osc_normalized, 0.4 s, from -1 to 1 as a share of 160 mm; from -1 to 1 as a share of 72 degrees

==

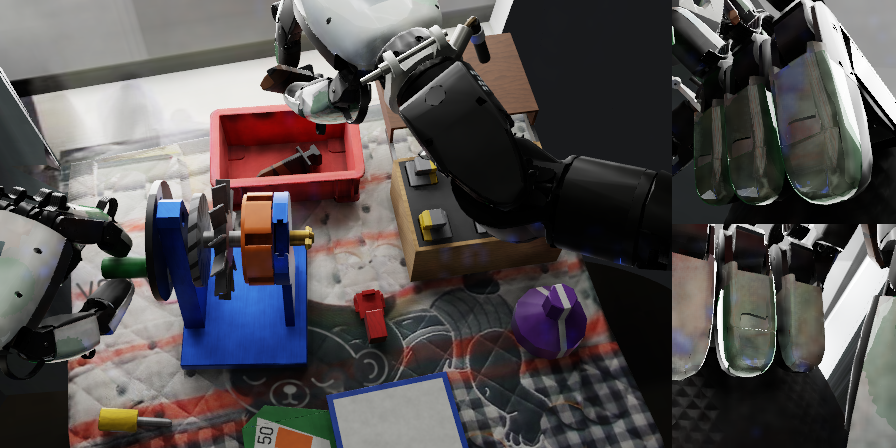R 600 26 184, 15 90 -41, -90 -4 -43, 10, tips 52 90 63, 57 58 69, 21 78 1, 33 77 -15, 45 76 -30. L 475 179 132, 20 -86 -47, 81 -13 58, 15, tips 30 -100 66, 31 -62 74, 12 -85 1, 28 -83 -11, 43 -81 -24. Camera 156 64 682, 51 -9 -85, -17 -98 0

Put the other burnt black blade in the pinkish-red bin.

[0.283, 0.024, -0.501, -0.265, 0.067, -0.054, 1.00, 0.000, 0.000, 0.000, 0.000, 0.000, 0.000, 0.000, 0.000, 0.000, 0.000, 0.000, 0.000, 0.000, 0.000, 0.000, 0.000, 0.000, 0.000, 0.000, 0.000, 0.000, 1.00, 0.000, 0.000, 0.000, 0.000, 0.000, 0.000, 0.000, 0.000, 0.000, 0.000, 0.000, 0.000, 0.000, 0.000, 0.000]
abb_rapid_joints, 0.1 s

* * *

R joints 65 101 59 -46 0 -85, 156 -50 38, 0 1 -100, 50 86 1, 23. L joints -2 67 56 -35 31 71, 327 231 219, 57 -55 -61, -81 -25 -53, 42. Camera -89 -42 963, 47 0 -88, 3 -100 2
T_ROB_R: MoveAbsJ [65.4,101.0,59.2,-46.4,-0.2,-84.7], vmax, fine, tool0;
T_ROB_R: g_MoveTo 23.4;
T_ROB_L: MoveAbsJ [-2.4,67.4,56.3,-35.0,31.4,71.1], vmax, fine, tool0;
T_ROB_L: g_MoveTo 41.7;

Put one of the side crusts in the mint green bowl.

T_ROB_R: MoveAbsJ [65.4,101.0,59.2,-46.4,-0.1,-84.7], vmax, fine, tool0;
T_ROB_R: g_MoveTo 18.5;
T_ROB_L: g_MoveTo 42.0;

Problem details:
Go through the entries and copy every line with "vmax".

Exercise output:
T_ROB_R: MoveAbsJ [65.4,101.0,59.2,-46.4,-0.2,-84.7], vmax, fine, tool0;
T_ROB_L: MoveAbsJ [-2.4,67.4,56.3,-35.0,31.4,71.1], vmax, fine, tool0;
T_ROB_R: MoveAbsJ [65.4,101.0,59.2,-46.4,-0.1,-84.7], vmax, fine, tool0;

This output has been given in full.